TPFs are not parties to the arbitration, therefore they cannot be directly compelled by an arbitral tribunal or rules applicable within the arbitral proceedings to disclose their participation. Instead, disclosure is ordinarily made by the parties. Therefore, a party or its representative should, on their own initiative, disclose the existence of a TPF at the appointment of arbitrators, or as soon as practicable after funding is provided or an arrangement to provide funding for the arbitration is entered into.
Usually, when disclosure has been ordered, the arbitral tribunal orders disclosure of the identity of the third-party funder, but only rarely disclosure of the terms of the funding arrangement, and usually not for reasons related to arbitrator conflicts. This article agrees with this idea because usually the parties and the TPF are under a confidentiality agreement. Thus, if the funding agreement is not in dispute, it is not necessary or appropriate to disclose its terms for the purposes of assessing potential conflicts of interest.

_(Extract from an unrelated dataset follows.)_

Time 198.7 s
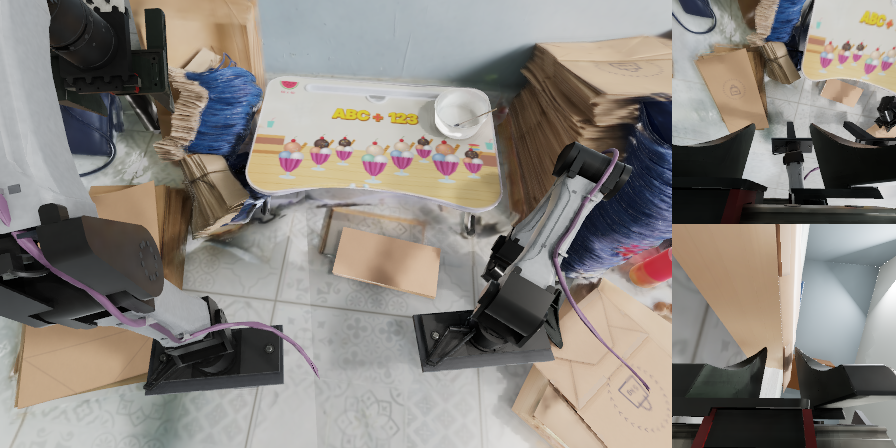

Therefore, this article argues that a party or its representative should, on their own initiative, disclose the existence of a TPF at the appointment of arbitrators or as soon as practicable after funding is provided or an arrangement to provide funding for the arbitration is entered into.

V. Conclusion
Chinese arbitration legislation is silent on the disclosure of TPF. The participation of a TPF in international arbitration can create potential conflicts of interest, which may cause the award to be annulled based on the ground that the arbitrator is biased and is contrary to the parties’ right that parties be fully informed. Chinese domestic arbitration law should be amended to mandate disclosure of the existence and identity of a TPF as a matter of course in every case. Meanwhile, Chinese arbitral institutions should also amend their arbitration rules to require systematic disclosure of the existence and identity of TPF.

Footnotes:
1. Arbitraje: Revista de Arbitraje Comercial y de Inversiones, Noticias Volume IX, No. 2 (2016), p.613.
2. IBA Guidelines on Conflicts of Interest in International Arbitration, Explanation to General Standard 3(c).
3. Secretariat of the ICC Court of Arbitration, “Note to parties and arbitral tribunals on the conduct of the arbitration under the ICC Rules of Arbitration” (2017), paras.17, 18.
4. CAM-CCBC Administrative Resolution 18/2016, available at http://www.ccbc.org.br/ Materia/2890/resolucao-administrativa-182016/en-US.
5. Jonas von Goeler, Third-Party Funding in International Arbitration and Its Impact on Procedure (2016), p.263-64.
6. Id.
7. Jonas von Goeler, Third-Party Funding in International Arbitration and Its Impact on Procedure (2016), p.278; International Council for Commercial Arbitration, Report of the ICCA-Queen Mary Task Force on Third-Party Funding in International Arbitration (April 2018), p.87.
8. Jonas von Goeler, Third-Party Funding in International Arbitration and Its Impact on Procedure (2016), p. 278.
9. International Council for Commercial Arbitration, Report of the ICCA-Queen Mary Task Force on Third-Party Funding in International Arbitration (April 2018), p.87.
10. Sebastian Perry, Third-Party Funding: an Arbitrator’s Perspective
in: Global Arbitration Review (2011), available at: https://globalarbitrationreview.com/article/1030794/third-party- funding-an-arbitrators-perspective.
11. Marc J. Goldstein, Should the Real Parties in Interest Have to Stand up? – Thoughts about a Disclosure Regime for Third-Party Funding in International Arbitration, available at: https://www.transnational-dispute- management.com/article.asp?key=1745.
12. International Council for Commercial Arbitration, Report of the ICCA-Queen Mary Task Force on Third-Party Funding in International Arbitration (April 2018), p.110.